Urban Arterial and Collector Roads

The formation of a pothole happens in steps, the first of which is deterioration of the surface pavement. They might seem innocuous, but cracks are critical flaws in a pavement system because they let in water. Soil below the pavement can become waterlogged from precipitation, softening and weakening the subgrade. Water below the roadway can also freeze and grow into a formation called an ice lens. Water expands when it freezes, and it does so with tremendous force, separating the subgrade and pavement. When those lenses thaw out, the ice that was supporting the pavement recedes, creating voids. Every time a tire hits this soft area, it pushes some of the water and underlying soil back out of the pavement. It’s a slow process at first, but every little bit of subgrade eroded from beneath the pavement means less support, and less support means more volume below the pavement for water to be pumped in and out by traffic. Eventually, the pavement loses enough support that it fails, breaking off and creating a pothole.

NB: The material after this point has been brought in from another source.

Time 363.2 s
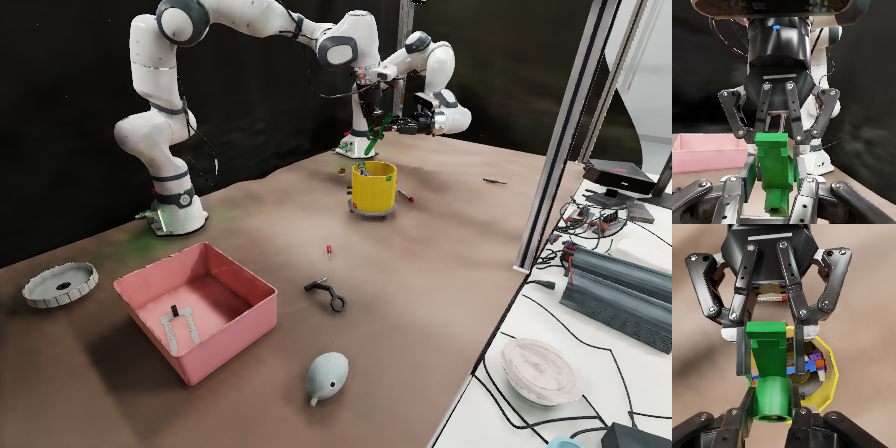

Pedestrian and Bicycle Infrastructure

Sidewalks are designed with control joints to constrain the cracks’ location to a regular pattern by artificially weakening the concrete. These induced cracks are preferential to the unsightly random arrangement that would otherwise occur. Also, concrete shrinks and expands according to temperature. On small structures, this may be imperceptible, but for long shapes (like sidewalks), the thermal movement can add up. Occasional spaces, called expansion joints, are left in the concrete to prevent sidewalks from buckling or having significant gaps. The joints are typically filled with wood, cork, or rubber to allow for movement over time.

Traffic Signals

Traffic cycles include startup and clearance times. The duration of the amber light is usually set to around 1 sec per 10 mph on the speed limit.
In most places in North America, you are allowed to enter an intersection for the entire duration of a yellow light, which means there needs to be a time when all phases have a red light to allow the junction to clear. This clearance interval is usually about one second.
Actuated Signal Control: Traffic lights that can receive input from the outside to adjust timing and phase sequence on the fly. Actuated signals rely on data from traffic-detection systems that can be video cameras, radar detectors, or inductive loop sensors embedded into the road surface. These latter sensors are essentially large metal detectors that can measure whether a car or truck is present. Whatever the type of sensor, they all feed data into an equipment cabinet located nearby. You’ve probably seen hundreds of these cabinets without realizing their purpose. Inside this cabinet is a traffic signal controller, a simple computer programmed with logic to determine when and how long each phase will last based on the information from the detectors. Actuated control gives a traffic signal much more flexibility to handle variations in traffic load.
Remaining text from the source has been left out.